I get the following output:

{
    "AttackPlans" : [ { "TeamId": 1, "Spawns": [ {"Time": 0, "UnitType": "Grunt", "SpawnPointIndex": 0}, {"Time": 0, "UnitType": "Grunt", "SpawnPointIndex": 0}, {"Time": 0, "UnitType": "Grunt", "SpawnPointIndex": 0} ] } ],
    "DefensePlans": [ { "TeamId": 2, "Placements": [ { "UnitType": "Archer", "Position": [41, 7] }, { "UnitType": "Pikeman", "Position": [40, 7] }, { "UnitType": "Barricade", "Position": [39, 7] } ] }                    ]
}

Note that the Time parameter has been converted from a float to an int (0.0 to 0). Basically I am unable to reproduce the output from https://github.com/j-brooke/FracturedJson/wiki/Options (and not in browser either).

Appreciate this is a python-ism so you may want to reject this based on https://www.json.org/json-en.html

This is essentially another form of j-brooke/FracturedJson#11 and j-brooke/FracturedJson#12 .

The issue is that the JS implementation relies on turning the input text directly into JavaScript objects/arrays/whatever before trying to process the output, so there's no way to preserve any existing formatting of the number (or, in fact, correctly preserve the value of the number if it requires more precision than allowed by a 64-bit float). As a contrast, the C# code uses the exact source text for the number if it decides not to reformat it.

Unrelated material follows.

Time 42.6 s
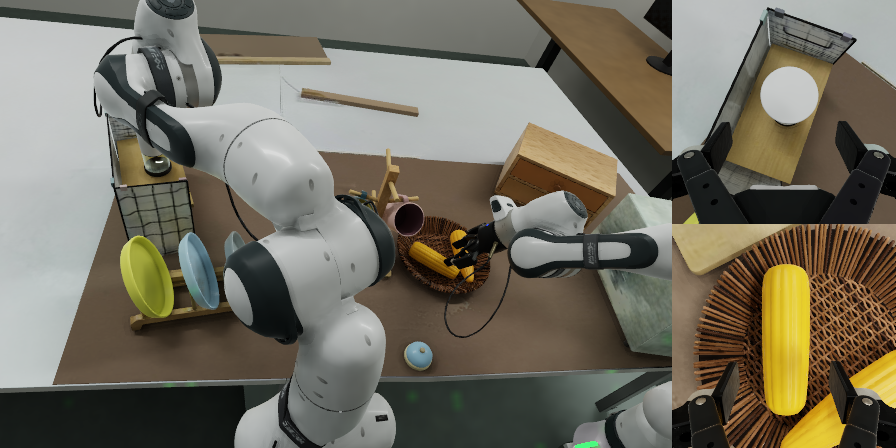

This problem isn't fixable until the JS implementation is rewritten to do its own parsing of the JSON text. (I might do that some day - it would let me add a few more features people have asked for.)

As far as Python goes, if you're following the same approach as the JS code of just letting the built-in parser convert the input into native types, I suspect you're stuck with the same problem.

Yes - same approach of native types in the python implementation. I will see whether I prefer to treat int and float differently even though it's not overly JSON. It's a python parser after all. Thanks for the clarification.